Everything You Need to Know about Thumb-2

Let’s begin our look at power-saving techniques in a place that might not be an obvious starting point—the instruction set. Cortex-M CPUs all use the Thumb-2 instruction set, which blends the 32-bit ARM instruction set with the 16-bit Thumb instruction set and provides a flexible solution for both raw performance and overall code size. A typical Thumb-2 application on Cortex-M will be in the range of 25 percent smaller and 90 percent as efficient (when optimized for time) compared to code written entirely in ARM instructions.

Thumb-2 includes a number of powerful instructions that reduce the cycle count for basic operations. Reducing the cycle count means you can do the job at hand with a significant reduction in CPU power consumption. Consider, for example, a 16-bit multiply (Figure 1). Performing this operation on an 8-bit 8051-based MCU would take 48 clock cycles and 48 bytes. Using a 16-bit core such as C166, this operation would be in the range of 8 clock cycles and 8 bytes. In contrast, on a Cortex-M3 core using Thumb-2, this is done in a single cycle and uses only two bytes of flash. The Cortex-M3 saves power by using fewer clock cycles to do the same job and by using much less flash memory and therefore far fewer accesses to flash to achieve the end result (in addition to potentially fitting the application into a smaller flash and reducing overall system power). We could spend a lot more time examining the Thumb-2 instruction set, but this example should give a sense of its potential for power saving.

Figure 1: Cycle Count Comparison for a 16-bit Multiply

Power-Saving Interrupt Controller Techniques

The interrupt controller (nested vectored interrupt controller or NVIC) in the Cortex-M architecture also plays a role in reducing CPU consumption. The Cortex-M3 NVIC takes just 12 cycles to get from the interrupt request to executing the interrupt code, compared to the “up to” 42 cycles that it took previously on the ARM7-TDMI, clearly bringing a benefit in efficiency and reducing wasted time for the CPU. In addition to the fast entry to the interrupt routine, the NVIC also man- ages moving from one interrupt routine to another much more efficiently.

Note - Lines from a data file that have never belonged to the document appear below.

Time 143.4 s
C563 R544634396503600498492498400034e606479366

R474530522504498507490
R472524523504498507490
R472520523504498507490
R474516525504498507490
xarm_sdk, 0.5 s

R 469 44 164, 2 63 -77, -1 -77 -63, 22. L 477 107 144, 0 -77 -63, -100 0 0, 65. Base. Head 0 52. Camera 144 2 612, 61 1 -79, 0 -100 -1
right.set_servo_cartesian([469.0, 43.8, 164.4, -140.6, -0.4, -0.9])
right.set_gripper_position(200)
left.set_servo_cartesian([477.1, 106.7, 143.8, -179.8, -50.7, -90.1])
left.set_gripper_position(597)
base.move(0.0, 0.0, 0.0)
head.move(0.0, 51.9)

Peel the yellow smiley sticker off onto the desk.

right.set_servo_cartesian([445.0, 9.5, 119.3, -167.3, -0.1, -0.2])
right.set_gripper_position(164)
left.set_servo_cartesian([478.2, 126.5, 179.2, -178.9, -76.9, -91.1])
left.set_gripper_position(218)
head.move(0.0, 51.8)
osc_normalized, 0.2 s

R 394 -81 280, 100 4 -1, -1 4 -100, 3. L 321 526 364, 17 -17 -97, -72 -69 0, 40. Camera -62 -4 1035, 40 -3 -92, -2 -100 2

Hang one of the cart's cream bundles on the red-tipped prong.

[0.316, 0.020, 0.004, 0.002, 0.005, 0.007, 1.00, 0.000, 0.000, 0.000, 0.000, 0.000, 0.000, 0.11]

On the ARM7-TDMI implementations, it was necessary to spend cycles moving from the interrupt routine back to the main application, and then back into the next interrupt routine, burning up to 42 cycles between interrupt service routines on just “push-and-pop” functions. The Cortex-M NVIC enables a much more efficient method for accomplishing this task called “tail-chaining.” This method uses a simple 6-cycle process for getting the necessary information to run the next service routine. With tail-chaining, there is no need to do a full push-and-pop cycle, resulting in an overall savings of 65 percent in clock cycles to manage interrupts (Figure 2).

Figure 2: Interrupt Response on ARM7 and Cortex-M3

Power-Saving Memory Considerations

Memory interfaces and memory accelerators can make a significant impact on how much power the CPU consumes. Branches and jumps in the code have the effect of flushing the pipeline feeding instructions to the CPU, and in that case the CPU will stall for a number of cycles while the pipeline is refilled. On a Cortex-M3 or Cortex-M4, the CPU is equipped with a 3-stage pipeline. Flushing this pipeline will cause the CPU to stall for three cycles—even longer if there are wait- states on the flash—while it is refilled. These stalls waste power because effectively nothing useful is happening. To help mitigate the delay, the Cortex-M3 and M4 cores include a function called Speculative Fetch, which upon fetching a branch in the pipeline will also fetch the likely branch target. If that branch is taken, then the Speculative Fetch will have reduced the stall by one cycle. While this feature is useful, it is clearly not enough, and many vendors of Cortex-M devices add their own IP to enhance this capability.

Consider, for example, different approaches to instruction caches used in popular ARM Cortex-M class MCUs. An MCU with a simple instruction cache, such as an EFM32 de- vice from Silicon Labs, may store 128 x 32 (512 bytes) of the most recently executed instructions with logic to determine if the requested address is in the cache or not. The EFM32 reference manuals suggest a typical application will get a >70 percent hit rate on this cache, meaning far fewer flash accesses and faster execution of the code, and an overall reduction in power consumption.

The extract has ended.